I expect no one could guess what the interaction unless they've already encountered this. The actual behaviour here is that the json argument is completely ignored (well not completely, we serialize the data and then throw it away).

This leads to one other way in which users can easily frustrate themselves:

import requests

s: requests.Session = requests.Session()
url: str = "https://httpbin.org/post"
# This is broken, if you see this searching for how to handle things, don't
# copy this but read below
r = s.post(url, json={"a": "b"}, headers={"Content-Type": "application/xml"})
r = s.post(url, files={"a": open(filename, "rb")}, headers={"Content-Type": "multipart/form-data"})
r = s.post(url, data={"form": "encoded"}, headers={"Content-Type": "multipart/form-data"})
r = s.post(url, data={"form": "encoded"}, headers={"Content-Length": "1000000"})
# This may not do what some people expect. Many people tend to expect this
# to  **replace** c=d to the query string, but instead it appends c=e so
# the query string becomes a=b&c=d&c=e. In reality, there's no intuitive
# behaviour here for everyone
r = s.post("https://httpbin.org/get?a=b&c=d", params={"c": "e"})

If you specify your own header above but are relying on Requests to serialize native Python objects for you, you risk using the wrong Content-Type which will cause at best 400 Bad Request responses and at worst, very wrong behaviour in a server.

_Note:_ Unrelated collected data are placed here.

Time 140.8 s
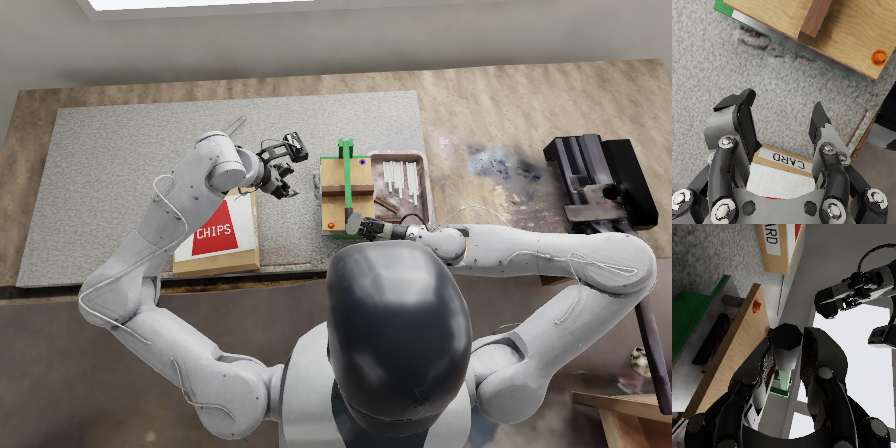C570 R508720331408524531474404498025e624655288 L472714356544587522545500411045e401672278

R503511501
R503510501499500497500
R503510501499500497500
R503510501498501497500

If you override the Content-Length header, that can cause many other issues including intermediaries either terminating your request before it reaches the destination, or them rewriting the header (depending on the type of intermediary). Either way, it's not the behaviour indicated by the code.

How Could It Be Better?

This is a great API for a proof of concept and it makes things simple. That said, it hides a lot of what it does and in some ways that causes issues for users.

There are many ways this could be improved for users. There's no one right answer here. Here are some ideas though that can help with some of the problems above:

  1. Keep the semi-functional API but change how the parameters work:

    1. Get rid of json and files, consolidate everything into data but provide classes like JSONData or MultipartFormData or UrlEncodedFormData which can take the basic Python structures. These classes would all implement a protocol (or interface/abstract base class) allowing users that care about customizing aspects of this to do so. It's them very explicit and obvious what the behaviour is.
    1. Make the class above responsible for validating that conflicting headers have not been specified and raising an exception otherwise. (Ideally this logic is baked into the class users would inherit from so they need specify an attribute with the headers they care about (with reasonable defaults) and the base class would do the rest.)
    1. Provide something a bit nicer than the class names suggested above that is still clear enough
  1. Choose something a bit more familiar to other languages:

    1. Many other languages have a Request object that can be built up and operated on. Many have excellent APIs around the way headers can be manipulated.
    1. Provide a builder object for the Request object to easily chain methods together (this looks like the builders in pyca/cryptography or more generically the builder pattern)

I think the first would be the least disruptive and most likely to be accepted by users, but to make it work well, I'd be pretty firm about data not accepting anything that doesn't implement the protocol.

The latter feels better long term though because I don't know many developers that only work in Python and never in another language such that they haven't seen the benefits of that pattern.